Strengths: To the best of my knowledge, the BSGD algorithm is the first stochastic-gradient based algorithm that directly solves CSO problem itself. The two most relevant work that focus on CSO are [12] and [24]; [12] solves a saddle-point problem reformulation of CSO, while [24] resorts to providing sample complexities for SAA approach to solve general CSO problem. With respect to the SAA approach presented in [24], BSGD method improves in sample complexities (they remove the dependence on d) when F is general convex, matching the lower bounds they provide. Although BSGD is not optimal when F is strongly convex and smooth, it matches the complexities of SAA approach[24]. They also argue about the settings in which BSGD may not be optimal, providing a transparent evaluation of their algorithm. In addition to sample complexities for general F, authors argue that BSGD matches sample complexities of existing methods for MAML, and BSGD appears to be comparatively practical. Authors provide a lower bound analysis for convex/strongly convex and nonconvex (smooth) F, with first-order algorithms under biased oracles. The constructions for smooth and nonconvex F were based on prior work ([5] and[10]) and assume a particular algorithm class (zero-respecting algorithms) and bounded initialization. Although I am not an expert in lower bound analysis, I checked the proofs for the lower bound constructions and arguments, which were thorough and intricate. I believe it is especially important to evaluate sample complexities of algorithms for CSO with respect to lower bounds to have a concrete reference point for comparison. Existence of lower bound analysis is significant. Authors argue about possible applications where CSO problem arises and provide experiments under several of those scenarios. I would comment on experiments in details later, but authors successfully present connections to practical implications of the CSO setting and hence their algorithm. Due to relatively small inner sample complexity, BSGD has practical advantages.
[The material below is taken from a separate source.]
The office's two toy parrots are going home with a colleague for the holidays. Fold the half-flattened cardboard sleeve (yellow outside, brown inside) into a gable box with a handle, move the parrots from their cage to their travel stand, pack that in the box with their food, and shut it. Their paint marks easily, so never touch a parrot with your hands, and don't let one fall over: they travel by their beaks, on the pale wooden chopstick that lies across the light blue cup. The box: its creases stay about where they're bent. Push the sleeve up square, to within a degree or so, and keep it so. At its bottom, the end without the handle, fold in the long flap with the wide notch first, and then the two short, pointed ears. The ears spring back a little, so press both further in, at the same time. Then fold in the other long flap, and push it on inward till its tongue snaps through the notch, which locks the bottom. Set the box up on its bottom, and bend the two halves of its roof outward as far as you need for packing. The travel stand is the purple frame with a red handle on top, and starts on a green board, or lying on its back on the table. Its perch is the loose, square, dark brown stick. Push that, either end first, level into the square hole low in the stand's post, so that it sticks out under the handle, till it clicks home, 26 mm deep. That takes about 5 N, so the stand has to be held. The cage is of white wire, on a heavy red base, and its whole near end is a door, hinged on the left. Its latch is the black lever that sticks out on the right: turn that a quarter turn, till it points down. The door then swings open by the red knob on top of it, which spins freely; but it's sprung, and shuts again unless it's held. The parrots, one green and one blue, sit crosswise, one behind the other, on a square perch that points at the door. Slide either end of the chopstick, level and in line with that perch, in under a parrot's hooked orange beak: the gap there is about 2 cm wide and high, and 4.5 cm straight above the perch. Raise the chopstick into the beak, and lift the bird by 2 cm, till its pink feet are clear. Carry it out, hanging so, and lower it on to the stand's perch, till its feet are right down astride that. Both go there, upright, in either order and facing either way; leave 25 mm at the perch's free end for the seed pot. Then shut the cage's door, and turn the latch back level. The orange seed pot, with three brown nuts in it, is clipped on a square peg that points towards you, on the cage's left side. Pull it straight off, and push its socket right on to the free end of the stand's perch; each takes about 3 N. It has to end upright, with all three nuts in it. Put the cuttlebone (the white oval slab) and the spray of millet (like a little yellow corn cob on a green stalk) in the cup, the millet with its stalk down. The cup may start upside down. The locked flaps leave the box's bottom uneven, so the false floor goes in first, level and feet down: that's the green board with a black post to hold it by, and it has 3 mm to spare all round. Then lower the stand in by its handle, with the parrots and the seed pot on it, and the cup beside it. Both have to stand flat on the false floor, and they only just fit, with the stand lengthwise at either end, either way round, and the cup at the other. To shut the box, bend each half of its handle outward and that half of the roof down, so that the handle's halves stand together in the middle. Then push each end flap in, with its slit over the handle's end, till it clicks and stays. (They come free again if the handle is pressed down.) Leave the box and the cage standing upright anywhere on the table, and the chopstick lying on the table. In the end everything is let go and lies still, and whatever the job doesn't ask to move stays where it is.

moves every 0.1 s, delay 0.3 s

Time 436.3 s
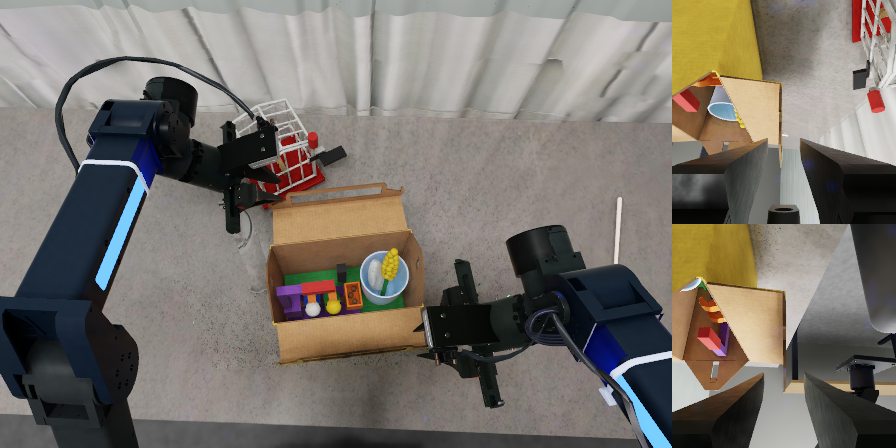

Weaknesses: SCO has gained popularity recently and CSO is a particular variation to it, which has concrete implications in practice. Although authors discuss their approach in conjunction with the most relevant prior work, the related work section is rather short and not detailed enough. The authors could have discussed individual papers (or in groups based on their relevance to each other) to highlight the main differences and overlaps between settings/assumptions they have and the algorithmic frameworks. CSO setting itself has been motivated in introduction but the paper lacks the narrative that clarifies differences between relevant problems settings and algorithms that are tailored for those particular problems. I believe this would illustrate why and how the CSO setting is important in a broader perspective. Second, authors argue that dual embedding and the primal-dual approach in [12] does not apply to nonconvex objectives, however, there are settings where BSGD and the algorithm in [12] have an overlap (when problem is convex). As far as I could understand, authors could have discussed the sample complexities for such cases. Similarly, authors could have devised an experimental setup to compare both methods in practice. Overall, I do not have any major comments about the general weaknesses of the paper. I have a few questions for technical details, which I believe the Additional comments section is more suitable for. ==================== POST-REBUTTAL ==================== My major concern was on the related work section, and authors address it in their rebuttal. My other comments were mostly suggestions for clarifications. I believe the lower bound analysis, together with the sample complexity results makes a good paper for NeurIPS. I am increasing my score.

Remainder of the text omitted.